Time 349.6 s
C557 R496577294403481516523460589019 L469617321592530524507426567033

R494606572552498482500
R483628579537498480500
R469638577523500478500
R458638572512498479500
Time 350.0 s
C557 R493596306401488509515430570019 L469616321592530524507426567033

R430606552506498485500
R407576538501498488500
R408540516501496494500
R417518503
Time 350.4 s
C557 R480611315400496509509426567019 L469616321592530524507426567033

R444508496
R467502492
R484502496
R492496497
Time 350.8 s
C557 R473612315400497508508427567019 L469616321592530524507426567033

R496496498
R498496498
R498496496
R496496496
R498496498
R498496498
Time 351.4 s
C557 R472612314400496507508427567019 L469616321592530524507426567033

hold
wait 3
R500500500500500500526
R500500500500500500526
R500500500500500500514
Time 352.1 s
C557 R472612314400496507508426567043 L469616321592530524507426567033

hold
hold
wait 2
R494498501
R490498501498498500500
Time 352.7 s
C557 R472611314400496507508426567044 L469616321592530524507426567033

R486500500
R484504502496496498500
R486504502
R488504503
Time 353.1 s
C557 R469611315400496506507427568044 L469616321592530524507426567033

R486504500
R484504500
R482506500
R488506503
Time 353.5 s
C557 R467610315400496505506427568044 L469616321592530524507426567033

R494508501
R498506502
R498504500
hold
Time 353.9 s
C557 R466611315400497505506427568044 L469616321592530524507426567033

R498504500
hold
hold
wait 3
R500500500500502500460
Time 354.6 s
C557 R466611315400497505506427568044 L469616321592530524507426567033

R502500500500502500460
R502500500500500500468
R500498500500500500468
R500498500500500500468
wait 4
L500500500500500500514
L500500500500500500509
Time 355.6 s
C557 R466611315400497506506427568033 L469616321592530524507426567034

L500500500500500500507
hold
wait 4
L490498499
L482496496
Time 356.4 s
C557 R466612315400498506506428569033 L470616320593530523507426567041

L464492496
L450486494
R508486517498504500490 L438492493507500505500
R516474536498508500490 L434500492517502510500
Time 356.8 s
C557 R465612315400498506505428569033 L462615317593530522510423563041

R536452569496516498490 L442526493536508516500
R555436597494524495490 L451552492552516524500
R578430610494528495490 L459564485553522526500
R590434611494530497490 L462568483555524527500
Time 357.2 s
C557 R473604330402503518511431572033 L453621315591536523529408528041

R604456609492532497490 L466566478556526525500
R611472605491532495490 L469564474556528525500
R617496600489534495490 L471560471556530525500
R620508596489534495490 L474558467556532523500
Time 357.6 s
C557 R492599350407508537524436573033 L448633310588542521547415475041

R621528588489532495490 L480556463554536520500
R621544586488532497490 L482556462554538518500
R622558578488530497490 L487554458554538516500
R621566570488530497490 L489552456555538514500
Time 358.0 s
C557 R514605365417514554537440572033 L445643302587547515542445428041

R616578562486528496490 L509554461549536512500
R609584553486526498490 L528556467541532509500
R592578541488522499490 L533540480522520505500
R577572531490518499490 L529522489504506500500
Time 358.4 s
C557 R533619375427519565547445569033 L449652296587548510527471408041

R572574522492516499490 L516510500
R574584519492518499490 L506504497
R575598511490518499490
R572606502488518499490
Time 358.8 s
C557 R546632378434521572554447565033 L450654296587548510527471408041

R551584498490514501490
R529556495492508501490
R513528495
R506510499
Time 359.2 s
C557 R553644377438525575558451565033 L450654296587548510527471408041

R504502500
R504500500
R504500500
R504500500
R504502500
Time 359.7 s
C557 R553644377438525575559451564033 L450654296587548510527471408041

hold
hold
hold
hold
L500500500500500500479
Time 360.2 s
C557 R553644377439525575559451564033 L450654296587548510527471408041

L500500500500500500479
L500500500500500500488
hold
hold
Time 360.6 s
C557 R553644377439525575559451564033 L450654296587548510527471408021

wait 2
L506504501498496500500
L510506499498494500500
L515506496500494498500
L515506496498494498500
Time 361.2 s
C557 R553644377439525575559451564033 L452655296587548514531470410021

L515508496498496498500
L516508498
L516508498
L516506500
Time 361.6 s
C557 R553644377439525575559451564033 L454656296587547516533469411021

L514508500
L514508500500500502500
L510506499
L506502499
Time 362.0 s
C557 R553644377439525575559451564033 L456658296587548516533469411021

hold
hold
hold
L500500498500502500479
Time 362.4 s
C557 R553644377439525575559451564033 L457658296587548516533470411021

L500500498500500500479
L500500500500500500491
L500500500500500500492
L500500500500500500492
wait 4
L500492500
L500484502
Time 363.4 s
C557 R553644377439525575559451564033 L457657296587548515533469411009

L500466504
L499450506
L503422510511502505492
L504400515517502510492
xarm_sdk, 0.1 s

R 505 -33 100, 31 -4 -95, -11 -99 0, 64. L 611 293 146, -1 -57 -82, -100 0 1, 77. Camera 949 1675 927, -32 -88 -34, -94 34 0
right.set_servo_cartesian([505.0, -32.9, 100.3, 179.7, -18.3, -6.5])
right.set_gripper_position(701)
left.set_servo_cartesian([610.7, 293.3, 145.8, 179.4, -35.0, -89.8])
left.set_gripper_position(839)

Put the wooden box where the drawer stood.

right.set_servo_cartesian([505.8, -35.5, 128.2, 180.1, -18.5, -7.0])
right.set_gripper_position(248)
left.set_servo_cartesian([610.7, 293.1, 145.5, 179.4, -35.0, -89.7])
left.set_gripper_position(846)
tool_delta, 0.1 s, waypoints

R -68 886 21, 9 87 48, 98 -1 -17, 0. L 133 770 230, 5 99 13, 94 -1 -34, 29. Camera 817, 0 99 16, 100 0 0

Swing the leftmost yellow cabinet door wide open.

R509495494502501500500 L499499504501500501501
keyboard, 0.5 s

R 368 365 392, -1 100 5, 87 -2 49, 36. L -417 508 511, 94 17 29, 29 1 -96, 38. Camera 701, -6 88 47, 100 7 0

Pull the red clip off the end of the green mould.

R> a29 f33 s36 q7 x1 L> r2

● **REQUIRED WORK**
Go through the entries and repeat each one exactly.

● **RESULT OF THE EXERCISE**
Time 349.6 s
C557 R496577294403481516523460589019 L469617321592530524507426567033

R494606572552498482500
R483628579537498480500
R469638577523500478500
R458638572512498479500
Time 350.0 s
C557 R493596306401488509515430570019 L469616321592530524507426567033

R430606552506498485500
R407576538501498488500
R408540516501496494500
R417518503
Time 350.4 s
C557 R480611315400496509509426567019 L469616321592530524507426567033

R444508496
R467502492
R484502496
R492496497
Time 350.8 s
C557 R473612315400497508508427567019 L469616321592530524507426567033

R496496498
R498496498
R498496496
R496496496
R498496498
R498496498
Time 351.4 s
C557 R472612314400496507508427567019 L469616321592530524507426567033

hold
wait 3
R500500500500500500526
R500500500500500500526
R500500500500500500514
Time 352.1 s
C557 R472612314400496507508426567043 L469616321592530524507426567033

hold
hold
wait 2
R494498501
R490498501498498500500
Time 352.7 s
C557 R472611314400496507508426567044 L469616321592530524507426567033

R486500500
R484504502496496498500
R486504502
R488504503
Time 353.1 s
C557 R469611315400496506507427568044 L469616321592530524507426567033

R486504500
R484504500
R482506500
R488506503
Time 353.5 s
C557 R467610315400496505506427568044 L469616321592530524507426567033

R494508501
R498506502
R498504500
hold
Time 353.9 s
C557 R466611315400497505506427568044 L469616321592530524507426567033

R498504500
hold
hold
wait 3
R500500500500502500460
Time 354.6 s
C557 R466611315400497505506427568044 L469616321592530524507426567033

R502500500500502500460
R502500500500500500468
R500498500500500500468
R500498500500500500468
wait 4
L500500500500500500514
L500500500500500500509
Time 355.6 s
C557 R466611315400497506506427568033 L469616321592530524507426567034

L500500500500500500507
hold
wait 4
L490498499
L482496496
Time 356.4 s
C557 R466612315400498506506428569033 L470616320593530523507426567041

L464492496
L450486494
R508486517498504500490 L438492493507500505500
R516474536498508500490 L434500492517502510500
Time 356.8 s
C557 R465612315400498506505428569033 L462615317593530522510423563041

R536452569496516498490 L442526493536508516500
R555436597494524495490 L451552492552516524500
R578430610494528495490 L459564485553522526500
R590434611494530497490 L462568483555524527500
Time 357.2 s
C557 R473604330402503518511431572033 L453621315591536523529408528041

R604456609492532497490 L466566478556526525500
R611472605491532495490 L469564474556528525500
R617496600489534495490 L471560471556530525500
R620508596489534495490 L474558467556532523500
Time 357.6 s
C557 R492599350407508537524436573033 L448633310588542521547415475041

R621528588489532495490 L480556463554536520500
R621544586488532497490 L482556462554538518500
R622558578488530497490 L487554458554538516500
R621566570488530497490 L489552456555538514500
Time 358.0 s
C557 R514605365417514554537440572033 L445643302587547515542445428041

R616578562486528496490 L509554461549536512500
R609584553486526498490 L528556467541532509500
R592578541488522499490 L533540480522520505500
R577572531490518499490 L529522489504506500500
Time 358.4 s
C557 R533619375427519565547445569033 L449652296587548510527471408041

R572574522492516499490 L516510500
R574584519492518499490 L506504497
R575598511490518499490
R572606502488518499490
Time 358.8 s
C557 R546632378434521572554447565033 L450654296587548510527471408041

R551584498490514501490
R529556495492508501490
R513528495
R506510499
Time 359.2 s
C557 R553644377438525575558451565033 L450654296587548510527471408041

R504502500
R504500500
R504500500
R504500500
R504502500
Time 359.7 s
C557 R553644377438525575559451564033 L450654296587548510527471408041

hold
hold
hold
hold
L500500500500500500479
Time 360.2 s
C557 R553644377439525575559451564033 L450654296587548510527471408041

L500500500500500500479
L500500500500500500488
hold
hold
Time 360.6 s
C557 R553644377439525575559451564033 L450654296587548510527471408021

wait 2
L506504501498496500500
L510506499498494500500
L515506496500494498500
L515506496498494498500
Time 361.2 s
C557 R553644377439525575559451564033 L452655296587548514531470410021

L515508496498496498500
L516508498
L516508498
L516506500
Time 361.6 s
C557 R553644377439525575559451564033 L454656296587547516533469411021

L514508500
L514508500500500502500
L510506499
L506502499
Time 362.0 s
C557 R553644377439525575559451564033 L456658296587548516533469411021

hold
hold
hold
L500500498500502500479
Time 362.4 s
C557 R553644377439525575559451564033 L457658296587548516533470411021

L500500498500500500479
L500500500500500500491
L500500500500500500492
L500500500500500500492
wait 4
L500492500
L500484502
Time 363.4 s
C557 R553644377439525575559451564033 L457657296587548515533469411009

L500466504
L499450506
L503422510511502505492
L504400515517502510492
xarm_sdk, 0.1 s

R 505 -33 100, 31 -4 -95, -11 -99 0, 64. L 611 293 146, -1 -57 -82, -100 0 1, 77. Camera 949 1675 927, -32 -88 -34, -94 34 0
right.set_servo_cartesian([505.0, -32.9, 100.3, 179.7, -18.3, -6.5])
right.set_gripper_position(701)
left.set_servo_cartesian([610.7, 293.3, 145.8, 179.4, -35.0, -89.8])
left.set_gripper_position(839)

Put the wooden box where the drawer stood.

right.set_servo_cartesian([505.8, -35.5, 128.2, 180.1, -18.5, -7.0])
right.set_gripper_position(248)
left.set_servo_cartesian([610.7, 293.1, 145.5, 179.4, -35.0, -89.7])
left.set_gripper_position(846)
tool_delta, 0.1 s, waypoints

R -68 886 21, 9 87 48, 98 -1 -17, 0. L 133 770 230, 5 99 13, 94 -1 -34, 29. Camera 817, 0 99 16, 100 0 0

Swing the leftmost yellow cabinet door wide open.

R509495494502501500500 L499499504501500501501
keyboard, 0.5 s

R 368 365 392, -1 100 5, 87 -2 49, 36. L -417 508 511, 94 17 29, 29 1 -96, 38. Camera 701, -6 88 47, 100 7 0

Pull the red clip off the end of the green mould.

R> a29 f33 s36 q7 x1 L> r2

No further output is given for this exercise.